The prognosis for molar pregnancies treated with evacuation is uniformly excellent, although close surveillance is needed, as outlined previously. After spontaneous normalization of hCG values after evacuation, recurrence rates are <0.5%. The prognosis for malignant nonmetastatic disease with appropriate therapy is also quite good, as almost all patients are cured. More than 90% of these patients can preserve reproductive function, but first-line therapy fails in 6.5%.
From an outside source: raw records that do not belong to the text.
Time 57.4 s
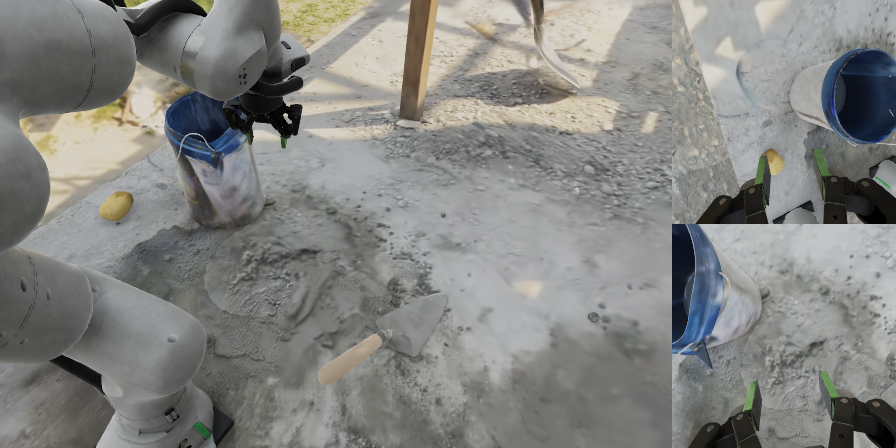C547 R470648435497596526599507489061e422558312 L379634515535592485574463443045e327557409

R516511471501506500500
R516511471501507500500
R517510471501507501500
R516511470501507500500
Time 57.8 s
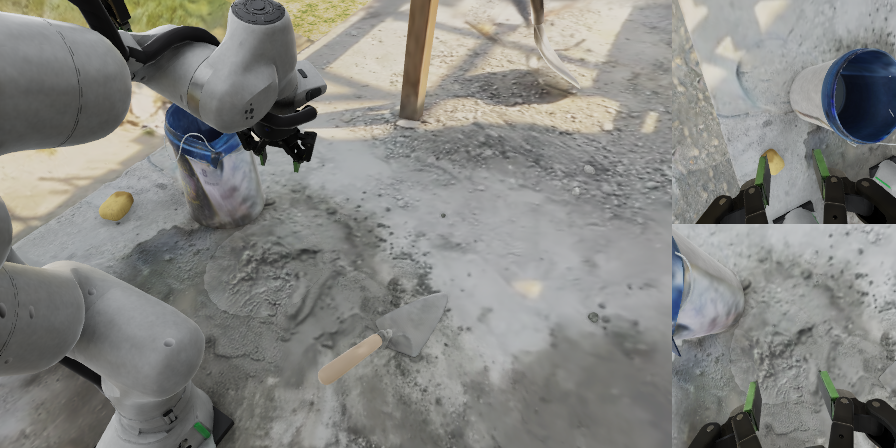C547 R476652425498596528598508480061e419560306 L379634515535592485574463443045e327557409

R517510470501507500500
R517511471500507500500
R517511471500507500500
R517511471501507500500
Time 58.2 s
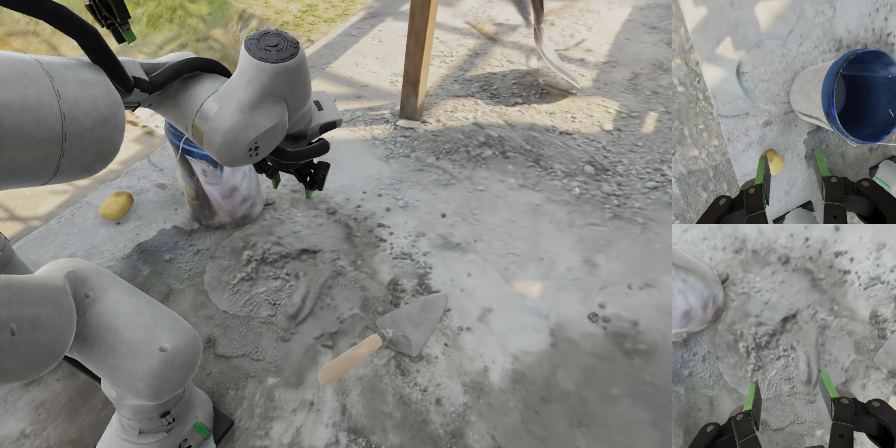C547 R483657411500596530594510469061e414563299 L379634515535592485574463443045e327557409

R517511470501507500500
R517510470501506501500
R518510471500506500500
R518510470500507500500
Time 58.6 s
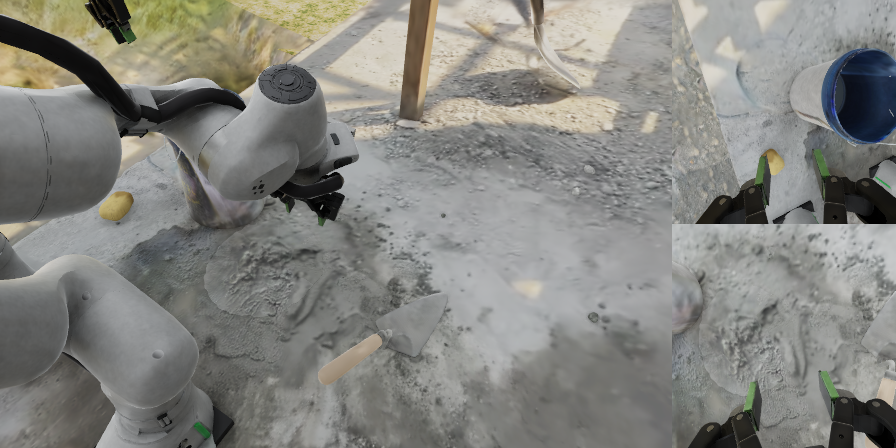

Additionally, more than 90% of patients with good-prognosis or low-risk metastatic disease respond to single-agent chemotherapy. Virtually all patients with this type of disease can be cured without the need for hysterectomy. In poor-prognosis or high-risk metastatic disease, the best results are achieved with the EMACO chemotherapy regimen and concurrent radiation. Approximately 75–85% of patients achieve remission with a 69% salvage rate. This is a similar response rate to agents used previously but with fewer side effects. Women with nonpulmonary metastases have the worst prognosis, with reports of survival ranging from 0 to 60% for hepatic involvement and 50–80% for central nervous system involvement. Survival decreases to <20% when prior chemotherapeutic agents have been administered or if brain metastasis develops while undergoing treatment. In metastatic disease that is in remission, relapse can occur in 8% of patients, usually in the first several months after termination of therapy but even as late as 3 years.

Over the years, deaths from chemotherapeutic drug toxicity have decreased considerably. However, multiagent chemotherapy, specifically a regimen containing etoposide, is associated with a 50% increased risk for secondary tumors. One retrospective study found that the relative risk for developing myeloid leukemia and colon cancer was 16.6 and 4.6, respectively. When survival exceeded 25 years, the relative risk for developing breast cancer was 5.8.

Subsequent pregnancies are not at increased risk for complications such as preterm labor, congenital anomalies, or stillbirth. These pregnancies should, however, be monitored early with ultrasonography and hCG levels as there is a 1% risk of recurrent gestational trophoblastic disease after 1 molar pregnancy and a 15% risk of recurrence after 2 molar pregnancies. After delivery, the placenta should be sent to pathology and an hCG level checked at the 6-week postpartum visit.

In cases in which pregnancy occurs before completion of standard postmolar surveillance, the pregnancy may be continued with close observation, and the risks discussed with the patient. Most of these pregnancies have a favorable outcome, but a small risk exists for delayed diagnosis of recurrent gestational trophoblastic disease.